The article also quotes Jerry Bell who said:

"He can't let that land sit there forever. It's probably a wise thing for him to do ... But there really isn't anything that the city can do, or the Twins can do, unless the Legislature gets involved,'' Bell said. "We're extremely frustrated with the inaction of the last legislative session. It means that costs will go up for a stadium and everything else the Legislature didn't approve, like state buildings and bridges."

Rybak also chimed in with his "cities should work together" mantra, but really Bell is right. Unless the state gets involved and passes something workable and meaningful, it doesn't matter what the Twins decide. There is a $1 billion deficit looming on the horizon, so once again the prospects for a Twins stadium bill passing in the next legislative session do not look good. Bring on the quote of the day from Mayor Kelly:

But, Kelly said, he has hope. The Mille Lacs Band of Ojibwe said two weeks ago it wants to discuss ventures to finance a Twins or Vikings stadium.

"I want to see how discussions with the tribes and the governor are going,'' Kelly said.

That, Twins fans, may be our only hope. The more I think about it, the more a plan to work with the Native American casinos makes sense.
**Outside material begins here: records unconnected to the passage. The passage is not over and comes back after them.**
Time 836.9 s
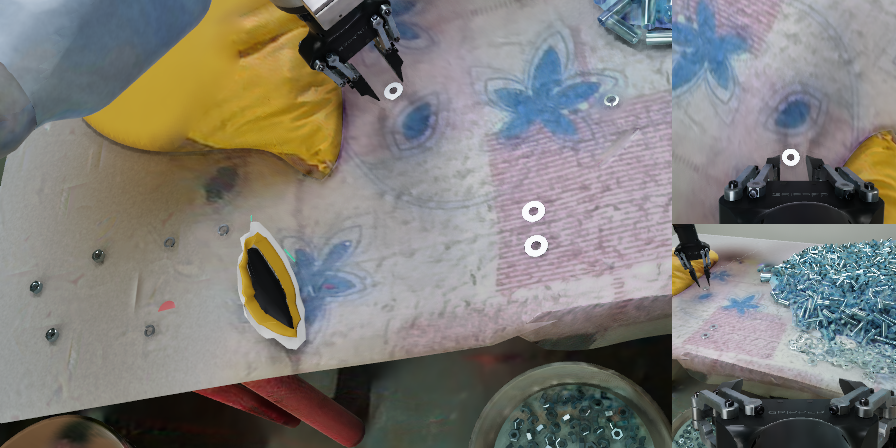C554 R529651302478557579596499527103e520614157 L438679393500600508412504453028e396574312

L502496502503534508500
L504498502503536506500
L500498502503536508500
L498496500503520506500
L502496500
I've written about this before so I don't want to get too deep into this discussion, but using casino money from the tribes, money that the tribes have now offered to build stadiums, is such a win-win situation. For one, it solves the stadium problem. That would be huge. Secondly, it doesn't expand gambling in Minnesota and allows the tribes to keep their monopoly. In the past, anti-gambling people have sided with the anti-stadium people because they didn't want to see slots at Canterbury Downs, or a "racino", expand gambling in Minnesota. With the tribes offering this money, gambling stays with the Native Americans. Thirdly, the state doesn't build any unhealthy reliance on gambling money to fund the state budget. I personally don't mind using gambling money to build stadiums, but I am a little nervous about using that money to fund necessary state services. However, using Wisconsin's deal with their tribes as a model, there would be plenty of money left over for stuff like this even after we built stadiums. Finally, the tribes would be state heroes. Solving the stadium problem in Minnesota would be huge and as a Vikings and Twins fan I would probably reward the Native American casinos accordingly and give them my business. That may be part of their strategy.
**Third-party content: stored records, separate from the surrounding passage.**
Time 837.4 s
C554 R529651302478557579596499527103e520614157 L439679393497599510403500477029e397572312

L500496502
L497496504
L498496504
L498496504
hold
So, if you haven't done so already, email Gov. Pawlenty today at tim.pawlenty@state.mn.us and tell him that whatever deal he strikes with the tribes has to include a solution for this stadium mess. It is time to put all this behind us and finally solve this problem.

Posted by snackeru at 8:55 AM | Comments (4)

Vikings notes

This weekend is really the official start of fall. Not because of the leaves changing colors or the temperature getting colder, but because of NFL football. Like many Vikings fans I am really looking forward to this season. Most prognosticators are picking the Vikings to win the NFC North, and I can't say I disagree. With an improved defense to go along side their stunning offense, I think the Vikings will surprise a lot of people. One prognosticator that I really admire is the Tuesday Morning Quarterback now with NFL.com. His writing is humorous, thought provoking, and not always just about football. Lots of good stuff to ponder. Concerning the Vikings, he hammered Randy Moss in his NFC preview, saying:

TMQ thinks what's wrong with the Vikings is the obvious -- Randy Moss. Sure he's scary good, but for six years now, the Minnesota program has been structured around getting Moss his stats and stroking his puerile ego. This hasn't added up to a championship, has it? ... In six years, no one at Minnesota has stood up to the runaway selfishness of Moss. Until someone does, this franchise is goin' nowhere.
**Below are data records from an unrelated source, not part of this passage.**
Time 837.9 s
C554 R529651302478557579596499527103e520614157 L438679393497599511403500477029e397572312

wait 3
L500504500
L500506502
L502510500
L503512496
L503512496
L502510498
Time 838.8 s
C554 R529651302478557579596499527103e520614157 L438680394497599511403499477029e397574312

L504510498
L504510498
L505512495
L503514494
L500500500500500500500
Ouch. I wouldn't say this team has gone absolutely nowhere in six years with Randy Moss. Two NFC championship games is more than anyone else in the NFC North have been to in six years. Yet, a Super Bowl victory is the name of the game, there is no disputing that. And although he dislikes Randy Moss, he still picks the Vikings to win the NFC North with a 12-4 record in his All-haiku NFL predictions edition of TMQ. Apparently not satisfied with the verbal abuse he gives Moss in the previous article, he offers this haiku about the Vikings:
Moss volunteers to
block and run decoy routes. Not!
Minnesota Vikes.
Yes, very upsetting. There is so much more to the team than Randy. I've written about Daunte before, and how lucky we are to have him so I offer this haiku as a replacement:

      Daunte Culpepper
      This season's league MVP
      No, I don't smoke weed

Or, perhaps it would be better to take a little jab at our rivals?

      Brett Favre, why do you
      lay on the ground? Oh, you've met
      Udeze and friends

Please feel free to add your own Vikings related haiku in the comments below. I am actually looking forward to what Cheesehead Craig can come up with.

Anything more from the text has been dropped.